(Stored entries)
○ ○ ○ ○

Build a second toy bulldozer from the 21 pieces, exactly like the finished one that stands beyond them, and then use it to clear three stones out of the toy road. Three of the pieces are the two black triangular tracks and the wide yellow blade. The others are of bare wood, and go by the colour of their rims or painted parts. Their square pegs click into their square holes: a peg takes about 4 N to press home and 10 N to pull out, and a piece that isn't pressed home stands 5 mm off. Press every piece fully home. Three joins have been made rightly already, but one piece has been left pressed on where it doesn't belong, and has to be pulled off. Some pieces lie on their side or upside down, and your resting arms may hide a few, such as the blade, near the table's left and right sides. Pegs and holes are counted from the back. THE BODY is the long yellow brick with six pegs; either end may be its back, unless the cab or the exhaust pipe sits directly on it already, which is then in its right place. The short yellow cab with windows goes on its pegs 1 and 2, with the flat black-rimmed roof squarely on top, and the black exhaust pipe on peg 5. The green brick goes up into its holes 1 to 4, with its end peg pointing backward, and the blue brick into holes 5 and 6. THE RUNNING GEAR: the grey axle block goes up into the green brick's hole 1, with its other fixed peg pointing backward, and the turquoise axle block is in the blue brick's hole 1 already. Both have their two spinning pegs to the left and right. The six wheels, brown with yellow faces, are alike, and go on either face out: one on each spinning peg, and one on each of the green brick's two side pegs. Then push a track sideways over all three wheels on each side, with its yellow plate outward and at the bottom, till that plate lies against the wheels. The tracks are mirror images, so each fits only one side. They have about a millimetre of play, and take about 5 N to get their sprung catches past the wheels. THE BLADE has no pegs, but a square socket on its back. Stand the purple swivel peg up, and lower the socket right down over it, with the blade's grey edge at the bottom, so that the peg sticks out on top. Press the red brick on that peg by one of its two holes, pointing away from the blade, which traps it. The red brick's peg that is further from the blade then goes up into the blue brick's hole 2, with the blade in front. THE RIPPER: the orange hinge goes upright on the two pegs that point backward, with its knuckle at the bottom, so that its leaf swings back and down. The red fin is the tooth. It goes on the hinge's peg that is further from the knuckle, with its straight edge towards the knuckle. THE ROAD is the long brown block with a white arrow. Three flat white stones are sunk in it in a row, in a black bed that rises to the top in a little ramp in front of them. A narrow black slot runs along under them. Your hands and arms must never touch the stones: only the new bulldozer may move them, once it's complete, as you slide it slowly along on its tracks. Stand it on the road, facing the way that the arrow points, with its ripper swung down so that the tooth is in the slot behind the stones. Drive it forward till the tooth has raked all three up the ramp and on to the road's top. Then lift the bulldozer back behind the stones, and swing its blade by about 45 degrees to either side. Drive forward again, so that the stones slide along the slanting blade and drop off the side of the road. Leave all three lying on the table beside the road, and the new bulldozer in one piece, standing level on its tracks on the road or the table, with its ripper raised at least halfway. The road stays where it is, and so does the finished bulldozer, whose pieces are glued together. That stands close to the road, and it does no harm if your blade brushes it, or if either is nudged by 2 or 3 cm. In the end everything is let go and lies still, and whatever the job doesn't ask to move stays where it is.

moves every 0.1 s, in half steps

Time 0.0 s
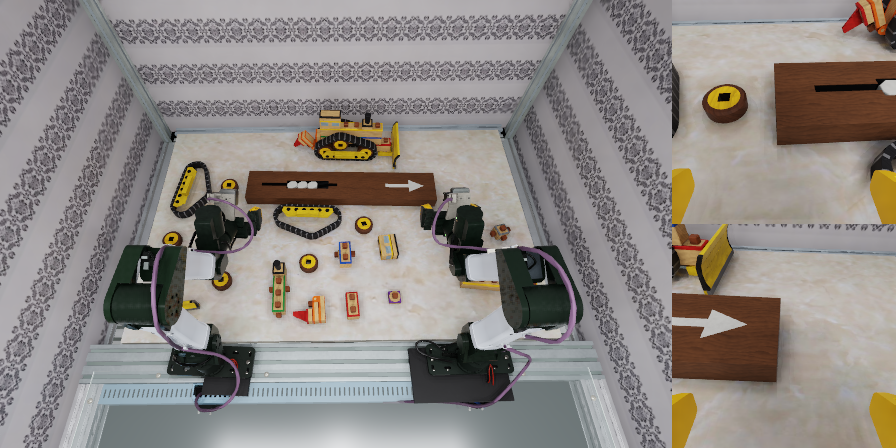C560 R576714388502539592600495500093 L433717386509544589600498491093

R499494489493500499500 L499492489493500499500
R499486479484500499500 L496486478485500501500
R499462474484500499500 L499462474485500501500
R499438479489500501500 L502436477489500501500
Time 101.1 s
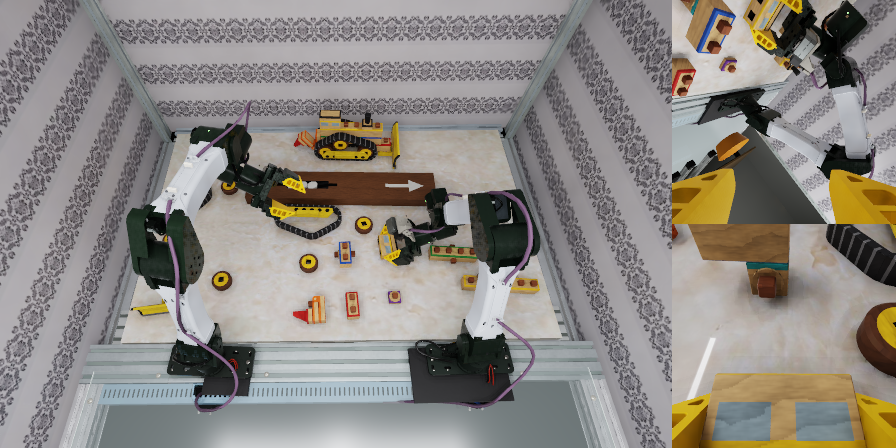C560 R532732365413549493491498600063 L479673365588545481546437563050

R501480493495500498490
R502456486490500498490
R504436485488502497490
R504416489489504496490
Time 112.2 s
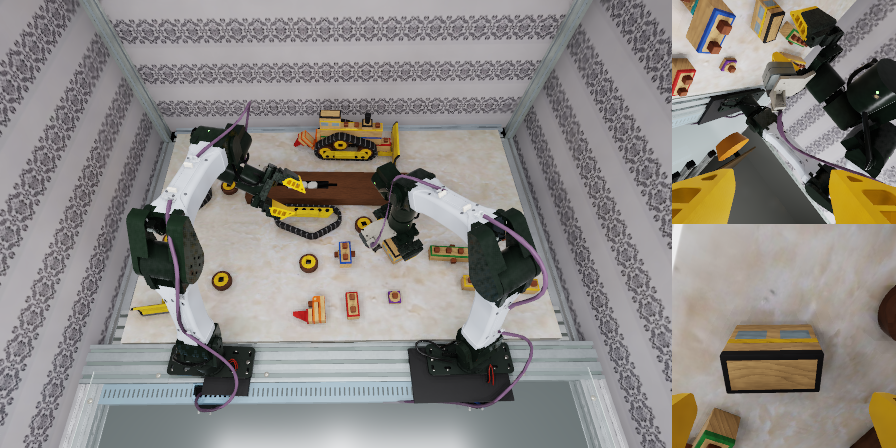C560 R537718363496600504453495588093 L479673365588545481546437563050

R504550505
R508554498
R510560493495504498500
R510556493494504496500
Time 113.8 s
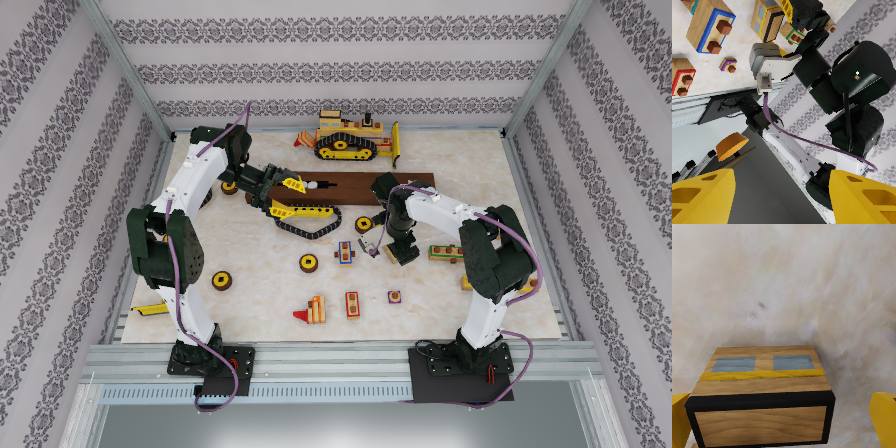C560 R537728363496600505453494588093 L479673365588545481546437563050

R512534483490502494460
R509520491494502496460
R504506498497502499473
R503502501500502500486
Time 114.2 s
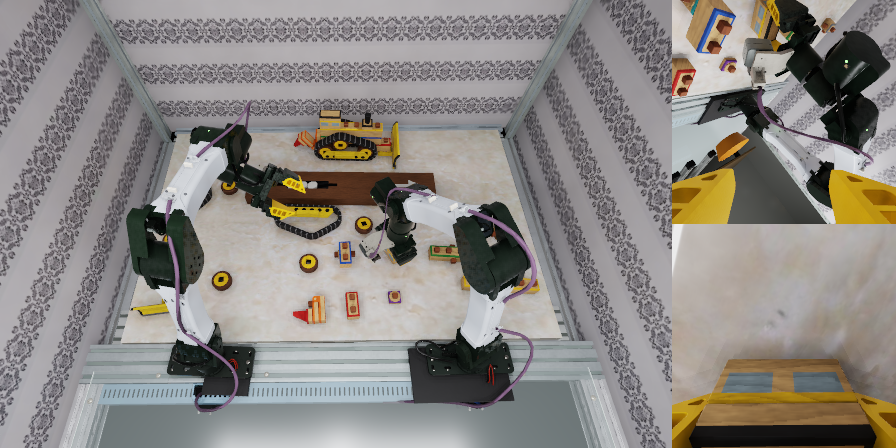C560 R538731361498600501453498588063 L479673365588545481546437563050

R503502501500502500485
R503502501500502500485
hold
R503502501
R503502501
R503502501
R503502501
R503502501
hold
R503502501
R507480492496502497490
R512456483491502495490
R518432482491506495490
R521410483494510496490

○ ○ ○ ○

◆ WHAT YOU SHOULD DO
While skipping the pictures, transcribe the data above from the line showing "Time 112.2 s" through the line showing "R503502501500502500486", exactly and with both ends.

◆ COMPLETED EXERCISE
Time 112.2 s
C560 R537718363496600504453495588093 L479673365588545481546437563050

R504550505
R508554498
R510560493495504498500
R510556493494504496500
Time 113.8 s
C560 R537728363496600505453494588093 L479673365588545481546437563050

R512534483490502494460
R509520491494502496460
R504506498497502499473
R503502501500502500486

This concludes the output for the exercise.